The arrests started just weeks after the program began in April.
In one case, a Texas man with convictions for forgery and robbery sought loans from six lenders using shell companies with no employees and, in one application, the stolen identity of a wine-shop owner who died in April. He collected $1.6 million and spent hundreds of thousands of dollars on booze, nightclubs, a Rolex and a 2019 Lamborghini Urus, according to the complaint filed against him in federal court in Houston.
Other plots were more complex. In the largest criminal case so far, nine people in Florida and Ohio are accused of paying kickbacks to recruit participants in what was essentially an assembly line for fraud. At one house, investigators said, they found stacks of loan paperwork for more than 80 businesses, filled with forged documents and false claims about the size of the businesses’ payrolls. Banks rejected many of the applications, according to court documents, but at least 42 were successful, netting the defendants more than $17 million.
Lenders said the flurry of indictments were a sign that oversight was working. “The fact that a loan was funded and money was transferred did not necessarily end the scrutiny on that loan,” said David Patti, a spokesman for Customers Bank, which made $5 billion in loans for the program. “There are plenty of investigations going on with many lenders.
In addition to investigations of misused money, lawyers and lenders said, there will be investigations into companies taking loans they didn’t need — a murky area.
In its formal guidance, the Treasury Department said borrowers must be able to show that they could not get access to other loans or cash sources in a way that was “not significantly detrimental to the business.”

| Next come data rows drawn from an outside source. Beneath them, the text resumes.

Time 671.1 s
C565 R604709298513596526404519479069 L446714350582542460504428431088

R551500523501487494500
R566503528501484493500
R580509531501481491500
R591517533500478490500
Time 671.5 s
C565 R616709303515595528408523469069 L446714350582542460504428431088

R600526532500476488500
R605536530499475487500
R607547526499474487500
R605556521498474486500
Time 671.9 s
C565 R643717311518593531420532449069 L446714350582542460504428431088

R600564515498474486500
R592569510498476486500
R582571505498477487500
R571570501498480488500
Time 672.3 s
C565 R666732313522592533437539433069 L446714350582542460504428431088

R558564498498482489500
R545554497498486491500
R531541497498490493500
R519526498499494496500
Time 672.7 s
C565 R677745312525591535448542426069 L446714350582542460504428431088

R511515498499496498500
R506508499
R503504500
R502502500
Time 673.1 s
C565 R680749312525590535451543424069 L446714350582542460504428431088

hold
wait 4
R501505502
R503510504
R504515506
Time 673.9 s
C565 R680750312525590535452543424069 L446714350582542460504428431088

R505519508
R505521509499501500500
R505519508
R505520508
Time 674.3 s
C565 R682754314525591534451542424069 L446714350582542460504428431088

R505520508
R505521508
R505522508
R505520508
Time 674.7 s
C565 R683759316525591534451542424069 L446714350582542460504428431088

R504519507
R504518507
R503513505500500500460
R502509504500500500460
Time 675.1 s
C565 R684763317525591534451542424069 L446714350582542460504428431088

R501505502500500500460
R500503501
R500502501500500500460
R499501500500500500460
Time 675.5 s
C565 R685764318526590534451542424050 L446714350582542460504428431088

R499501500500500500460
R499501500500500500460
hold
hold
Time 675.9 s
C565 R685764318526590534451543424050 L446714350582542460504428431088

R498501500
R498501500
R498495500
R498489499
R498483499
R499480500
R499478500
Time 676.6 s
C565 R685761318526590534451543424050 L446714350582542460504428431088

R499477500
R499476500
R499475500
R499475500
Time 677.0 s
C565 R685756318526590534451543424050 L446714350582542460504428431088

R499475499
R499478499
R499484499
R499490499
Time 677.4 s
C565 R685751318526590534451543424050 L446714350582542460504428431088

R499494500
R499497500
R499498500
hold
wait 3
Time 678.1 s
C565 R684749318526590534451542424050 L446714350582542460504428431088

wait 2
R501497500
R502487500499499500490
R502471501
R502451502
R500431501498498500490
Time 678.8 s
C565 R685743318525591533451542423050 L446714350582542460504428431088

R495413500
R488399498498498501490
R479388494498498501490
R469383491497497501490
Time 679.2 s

“It’s a really gray standard,” said Tyler Woods, a lawyer in Irvine, Calif., who has worked with corporate clients on their Paycheck Protection Program loans. He called that line “the big kicker that I think will get a lot of people out of jail.”
A Treasury spokeswoman said the Small Business Administration had 90 days to review forgiveness applications after they were submitted and would make sure that borrowers had complied with all of the program’s rules.
While all of the loans are subject to review, only those over $2 million will face a mandatory audit. Those are about 29,000 loans — a heavy demand to place on the already overwhelmed agency. The Small Business Administration did not respond to repeated requests about its audit plans.
Mr. Ware said his office, which operates independently from the Small Business Administration, was hiring additional data analysts, auditors and investigators as it braced for an extensive oversight effort.
“It’s going to take years,” Mr. Ware said of the government’s investigative work. “This will be taking up a lot of our time for the foreseeable future.”